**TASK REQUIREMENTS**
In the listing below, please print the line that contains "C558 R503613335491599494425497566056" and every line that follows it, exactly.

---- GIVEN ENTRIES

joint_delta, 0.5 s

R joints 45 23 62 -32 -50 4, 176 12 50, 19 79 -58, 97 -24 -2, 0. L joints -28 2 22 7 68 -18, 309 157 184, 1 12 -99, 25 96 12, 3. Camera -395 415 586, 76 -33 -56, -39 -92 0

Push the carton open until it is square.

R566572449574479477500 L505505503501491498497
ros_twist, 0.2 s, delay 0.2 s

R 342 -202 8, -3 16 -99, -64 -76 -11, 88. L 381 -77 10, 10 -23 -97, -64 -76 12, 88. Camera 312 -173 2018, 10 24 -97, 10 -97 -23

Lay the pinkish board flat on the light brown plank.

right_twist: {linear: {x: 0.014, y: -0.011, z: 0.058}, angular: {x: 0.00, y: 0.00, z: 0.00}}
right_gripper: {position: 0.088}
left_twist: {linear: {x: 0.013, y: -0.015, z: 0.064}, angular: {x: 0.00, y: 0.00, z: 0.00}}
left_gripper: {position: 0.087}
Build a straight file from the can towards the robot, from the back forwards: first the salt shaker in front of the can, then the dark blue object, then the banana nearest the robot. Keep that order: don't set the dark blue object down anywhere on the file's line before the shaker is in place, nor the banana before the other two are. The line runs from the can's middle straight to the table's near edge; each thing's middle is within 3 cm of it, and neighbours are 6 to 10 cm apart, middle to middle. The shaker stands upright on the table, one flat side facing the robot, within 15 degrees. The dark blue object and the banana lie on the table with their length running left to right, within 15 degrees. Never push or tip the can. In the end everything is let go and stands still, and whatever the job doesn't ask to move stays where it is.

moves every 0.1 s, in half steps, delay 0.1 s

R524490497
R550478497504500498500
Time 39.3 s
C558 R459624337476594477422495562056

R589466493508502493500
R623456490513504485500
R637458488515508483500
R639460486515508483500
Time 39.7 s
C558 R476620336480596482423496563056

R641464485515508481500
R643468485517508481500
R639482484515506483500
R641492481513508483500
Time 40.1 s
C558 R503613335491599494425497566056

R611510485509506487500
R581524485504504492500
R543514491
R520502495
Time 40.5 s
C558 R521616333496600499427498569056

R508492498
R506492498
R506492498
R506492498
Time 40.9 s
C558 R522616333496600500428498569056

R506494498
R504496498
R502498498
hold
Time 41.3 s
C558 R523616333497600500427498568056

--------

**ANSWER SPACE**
C558 R503613335491599494425497566056

R611510485509506487500
R581524485504504492500
R543514491
R520502495
Time 40.5 s
C558 R521616333496600499427498569056

R508492498
R506492498
R506492498
R506492498
Time 40.9 s
C558 R522616333496600500428498569056

R506494498
R504496498
R502498498
hold
Time 41.3 s
C558 R523616333497600500427498568056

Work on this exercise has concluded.